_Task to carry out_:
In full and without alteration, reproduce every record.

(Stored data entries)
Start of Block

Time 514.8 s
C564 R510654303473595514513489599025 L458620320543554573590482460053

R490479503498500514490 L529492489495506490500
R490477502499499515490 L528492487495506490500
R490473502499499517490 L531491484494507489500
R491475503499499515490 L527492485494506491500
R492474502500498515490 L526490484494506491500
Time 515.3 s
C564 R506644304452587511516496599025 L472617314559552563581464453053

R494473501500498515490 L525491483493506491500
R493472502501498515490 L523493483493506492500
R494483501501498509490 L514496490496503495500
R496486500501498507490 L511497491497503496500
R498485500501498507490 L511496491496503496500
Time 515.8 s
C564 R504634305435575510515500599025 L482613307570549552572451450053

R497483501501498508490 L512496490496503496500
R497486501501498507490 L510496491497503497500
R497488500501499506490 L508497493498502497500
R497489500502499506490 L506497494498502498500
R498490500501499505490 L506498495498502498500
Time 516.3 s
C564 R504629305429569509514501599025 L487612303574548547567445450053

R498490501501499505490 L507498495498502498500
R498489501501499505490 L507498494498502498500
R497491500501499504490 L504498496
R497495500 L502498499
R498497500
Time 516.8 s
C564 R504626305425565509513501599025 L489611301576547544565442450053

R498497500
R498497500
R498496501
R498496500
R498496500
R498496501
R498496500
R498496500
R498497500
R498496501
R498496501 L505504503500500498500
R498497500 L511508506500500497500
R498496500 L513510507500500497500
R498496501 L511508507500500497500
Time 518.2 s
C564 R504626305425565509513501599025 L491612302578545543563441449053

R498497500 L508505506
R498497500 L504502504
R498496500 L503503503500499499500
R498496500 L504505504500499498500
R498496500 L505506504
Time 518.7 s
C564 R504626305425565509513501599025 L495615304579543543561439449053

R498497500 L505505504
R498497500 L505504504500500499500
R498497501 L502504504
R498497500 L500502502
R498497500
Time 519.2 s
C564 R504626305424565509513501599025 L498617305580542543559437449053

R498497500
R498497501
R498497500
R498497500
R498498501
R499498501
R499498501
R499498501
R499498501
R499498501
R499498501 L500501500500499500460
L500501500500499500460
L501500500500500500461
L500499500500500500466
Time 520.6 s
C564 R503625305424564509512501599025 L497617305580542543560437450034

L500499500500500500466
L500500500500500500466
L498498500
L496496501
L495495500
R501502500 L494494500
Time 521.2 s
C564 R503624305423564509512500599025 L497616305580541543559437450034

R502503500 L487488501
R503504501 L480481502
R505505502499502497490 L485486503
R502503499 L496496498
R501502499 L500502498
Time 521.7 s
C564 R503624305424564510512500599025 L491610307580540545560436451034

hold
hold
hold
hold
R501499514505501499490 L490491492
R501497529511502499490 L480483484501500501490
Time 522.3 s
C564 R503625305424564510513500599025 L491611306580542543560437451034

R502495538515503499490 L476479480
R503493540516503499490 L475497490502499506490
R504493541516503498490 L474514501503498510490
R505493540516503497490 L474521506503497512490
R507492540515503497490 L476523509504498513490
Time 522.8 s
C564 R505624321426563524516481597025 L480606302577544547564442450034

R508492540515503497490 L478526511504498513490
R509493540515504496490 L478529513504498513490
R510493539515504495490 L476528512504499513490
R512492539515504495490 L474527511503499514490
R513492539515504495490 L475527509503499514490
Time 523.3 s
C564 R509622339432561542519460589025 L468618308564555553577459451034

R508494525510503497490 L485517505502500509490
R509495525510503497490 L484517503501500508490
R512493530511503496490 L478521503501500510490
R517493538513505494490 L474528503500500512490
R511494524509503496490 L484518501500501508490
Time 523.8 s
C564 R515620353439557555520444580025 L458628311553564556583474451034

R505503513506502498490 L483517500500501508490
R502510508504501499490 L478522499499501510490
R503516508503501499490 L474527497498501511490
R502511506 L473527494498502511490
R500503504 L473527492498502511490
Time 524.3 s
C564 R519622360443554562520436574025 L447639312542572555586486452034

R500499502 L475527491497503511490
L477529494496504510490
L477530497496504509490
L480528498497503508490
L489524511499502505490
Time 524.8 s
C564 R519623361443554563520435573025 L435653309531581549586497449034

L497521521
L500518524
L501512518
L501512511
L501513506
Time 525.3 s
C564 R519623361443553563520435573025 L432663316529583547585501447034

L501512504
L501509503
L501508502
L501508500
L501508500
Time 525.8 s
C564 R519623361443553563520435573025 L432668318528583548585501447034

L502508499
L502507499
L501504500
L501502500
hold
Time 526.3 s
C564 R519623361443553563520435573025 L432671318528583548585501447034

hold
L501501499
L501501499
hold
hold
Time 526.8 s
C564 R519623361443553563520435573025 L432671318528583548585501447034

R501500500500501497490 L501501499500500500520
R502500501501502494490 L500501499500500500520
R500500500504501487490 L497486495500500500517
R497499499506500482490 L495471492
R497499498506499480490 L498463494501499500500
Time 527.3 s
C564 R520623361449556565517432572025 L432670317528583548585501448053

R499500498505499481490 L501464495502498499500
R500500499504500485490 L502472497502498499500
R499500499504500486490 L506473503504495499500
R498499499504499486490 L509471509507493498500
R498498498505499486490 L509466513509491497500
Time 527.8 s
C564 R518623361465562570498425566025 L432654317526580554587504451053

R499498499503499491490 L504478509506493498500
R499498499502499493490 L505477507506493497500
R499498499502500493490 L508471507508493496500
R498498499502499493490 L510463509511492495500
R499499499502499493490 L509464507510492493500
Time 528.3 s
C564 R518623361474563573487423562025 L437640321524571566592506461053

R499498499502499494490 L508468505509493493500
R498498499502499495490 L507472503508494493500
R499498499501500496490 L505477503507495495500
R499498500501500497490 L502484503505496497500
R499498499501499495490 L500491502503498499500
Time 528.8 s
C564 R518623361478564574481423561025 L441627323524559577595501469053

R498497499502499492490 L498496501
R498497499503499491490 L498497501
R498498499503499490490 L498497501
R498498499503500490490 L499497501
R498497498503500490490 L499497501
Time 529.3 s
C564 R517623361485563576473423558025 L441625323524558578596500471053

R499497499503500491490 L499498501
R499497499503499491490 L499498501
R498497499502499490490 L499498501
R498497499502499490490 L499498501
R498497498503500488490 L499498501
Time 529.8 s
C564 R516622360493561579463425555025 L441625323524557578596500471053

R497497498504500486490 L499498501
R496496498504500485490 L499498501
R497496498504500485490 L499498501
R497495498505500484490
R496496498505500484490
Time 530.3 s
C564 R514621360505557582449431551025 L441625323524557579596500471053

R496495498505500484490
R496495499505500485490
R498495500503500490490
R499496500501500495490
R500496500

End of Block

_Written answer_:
Time 514.8 s
C564 R510654303473595514513489599025 L458620320543554573590482460053

R490479503498500514490 L529492489495506490500
R490477502499499515490 L528492487495506490500
R490473502499499517490 L531491484494507489500
R491475503499499515490 L527492485494506491500
R492474502500498515490 L526490484494506491500
Time 515.3 s
C564 R506644304452587511516496599025 L472617314559552563581464453053

R494473501500498515490 L525491483493506491500
R493472502501498515490 L523493483493506492500
R494483501501498509490 L514496490496503495500
R496486500501498507490 L511497491497503496500
R498485500501498507490 L511496491496503496500
Time 515.8 s
C564 R504634305435575510515500599025 L482613307570549552572451450053

R497483501501498508490 L512496490496503496500
R497486501501498507490 L510496491497503497500
R497488500501499506490 L508497493498502497500
R497489500502499506490 L506497494498502498500
R498490500501499505490 L506498495498502498500
Time 516.3 s
C564 R504629305429569509514501599025 L487612303574548547567445450053

R498490501501499505490 L507498495498502498500
R498489501501499505490 L507498494498502498500
R497491500501499504490 L504498496
R497495500 L502498499
R498497500
Time 516.8 s
C564 R504626305425565509513501599025 L489611301576547544565442450053

R498497500
R498497500
R498496501
R498496500
R498496500
R498496501
R498496500
R498496500
R498497500
R498496501
R498496501 L505504503500500498500
R498497500 L511508506500500497500
R498496500 L513510507500500497500
R498496501 L511508507500500497500
Time 518.2 s
C564 R504626305425565509513501599025 L491612302578545543563441449053

R498497500 L508505506
R498497500 L504502504
R498496500 L503503503500499499500
R498496500 L504505504500499498500
R498496500 L505506504
Time 518.7 s
C564 R504626305425565509513501599025 L495615304579543543561439449053

R498497500 L505505504
R498497500 L505504504500500499500
R498497501 L502504504
R498497500 L500502502
R498497500
Time 519.2 s
C564 R504626305424565509513501599025 L498617305580542543559437449053

R498497500
R498497501
R498497500
R498497500
R498498501
R499498501
R499498501
R499498501
R499498501
R499498501
R499498501 L500501500500499500460
L500501500500499500460
L501500500500500500461
L500499500500500500466
Time 520.6 s
C564 R503625305424564509512501599025 L497617305580542543560437450034

L500499500500500500466
L500500500500500500466
L498498500
L496496501
L495495500
R501502500 L494494500
Time 521.2 s
C564 R503624305423564509512500599025 L497616305580541543559437450034

R502503500 L487488501
R503504501 L480481502
R505505502499502497490 L485486503
R502503499 L496496498
R501502499 L500502498
Time 521.7 s
C564 R503624305424564510512500599025 L491610307580540545560436451034

hold
hold
hold
hold
R501499514505501499490 L490491492
R501497529511502499490 L480483484501500501490
Time 522.3 s
C564 R503625305424564510513500599025 L491611306580542543560437451034

R502495538515503499490 L476479480
R503493540516503499490 L475497490502499506490
R504493541516503498490 L474514501503498510490
R505493540516503497490 L474521506503497512490
R507492540515503497490 L476523509504498513490
Time 522.8 s
C564 R505624321426563524516481597025 L480606302577544547564442450034

R508492540515503497490 L478526511504498513490
R509493540515504496490 L478529513504498513490
R510493539515504495490 L476528512504499513490
R512492539515504495490 L474527511503499514490
R513492539515504495490 L475527509503499514490
Time 523.3 s
C564 R509622339432561542519460589025 L468618308564555553577459451034

R508494525510503497490 L485517505502500509490
R509495525510503497490 L484517503501500508490
R512493530511503496490 L478521503501500510490
R517493538513505494490 L474528503500500512490
R511494524509503496490 L484518501500501508490
Time 523.8 s
C564 R515620353439557555520444580025 L458628311553564556583474451034

R505503513506502498490 L483517500500501508490
R502510508504501499490 L478522499499501510490
R503516508503501499490 L474527497498501511490
R502511506 L473527494498502511490
R500503504 L473527492498502511490
Time 524.3 s
C564 R519622360443554562520436574025 L447639312542572555586486452034

R500499502 L475527491497503511490
L477529494496504510490
L477530497496504509490
L480528498497503508490
L489524511499502505490
Time 524.8 s
C564 R519623361443554563520435573025 L435653309531581549586497449034

L497521521
L500518524
L501512518
L501512511
L501513506
Time 525.3 s
C564 R519623361443553563520435573025 L432663316529583547585501447034

L501512504
L501509503
L501508502
L501508500
L501508500
Time 525.8 s
C564 R519623361443553563520435573025 L432668318528583548585501447034

L502508499
L502507499
L501504500
L501502500
hold
Time 526.3 s
C564 R519623361443553563520435573025 L432671318528583548585501447034

hold
L501501499
L501501499
hold
hold
Time 526.8 s
C564 R519623361443553563520435573025 L432671318528583548585501447034

R501500500500501497490 L501501499500500500520
R502500501501502494490 L500501499500500500520
R500500500504501487490 L497486495500500500517
R497499499506500482490 L495471492
R497499498506499480490 L498463494501499500500
Time 527.3 s
C564 R520623361449556565517432572025 L432670317528583548585501448053

R499500498505499481490 L501464495502498499500
R500500499504500485490 L502472497502498499500
R499500499504500486490 L506473503504495499500
R498499499504499486490 L509471509507493498500
R498498498505499486490 L509466513509491497500
Time 527.8 s
C564 R518623361465562570498425566025 L432654317526580554587504451053

R499498499503499491490 L504478509506493498500
R499498499502499493490 L505477507506493497500
R499498499502500493490 L508471507508493496500
R498498499502499493490 L510463509511492495500
R499499499502499493490 L509464507510492493500
Time 528.3 s
C564 R518623361474563573487423562025 L437640321524571566592506461053

R499498499502499494490 L508468505509493493500
R498498499502499495490 L507472503508494493500
R499498499501500496490 L505477503507495495500
R499498500501500497490 L502484503505496497500
R499498499501499495490 L500491502503498499500
Time 528.8 s
C564 R518623361478564574481423561025 L441627323524559577595501469053

R498497499502499492490 L498496501
R498497499503499491490 L498497501
R498498499503499490490 L498497501
R498498499503500490490 L499497501
R498497498503500490490 L499497501
Time 529.3 s
C564 R517623361485563576473423558025 L441625323524558578596500471053

R499497499503500491490 L499498501
R499497499503499491490 L499498501
R498497499502499490490 L499498501
R498497499502499490490 L499498501
R498497498503500488490 L499498501
Time 529.8 s
C564 R516622360493561579463425555025 L441625323524557578596500471053

R497497498504500486490 L499498501
R496496498504500485490 L499498501
R497496498504500485490 L499498501
R497495498505500484490
R496496498505500484490
Time 530.3 s
C564 R514621360505557582449431551025 L441625323524557579596500471053

R496495498505500484490
R496495499505500485490
R498495500503500490490
R499496500501500495490
R500496500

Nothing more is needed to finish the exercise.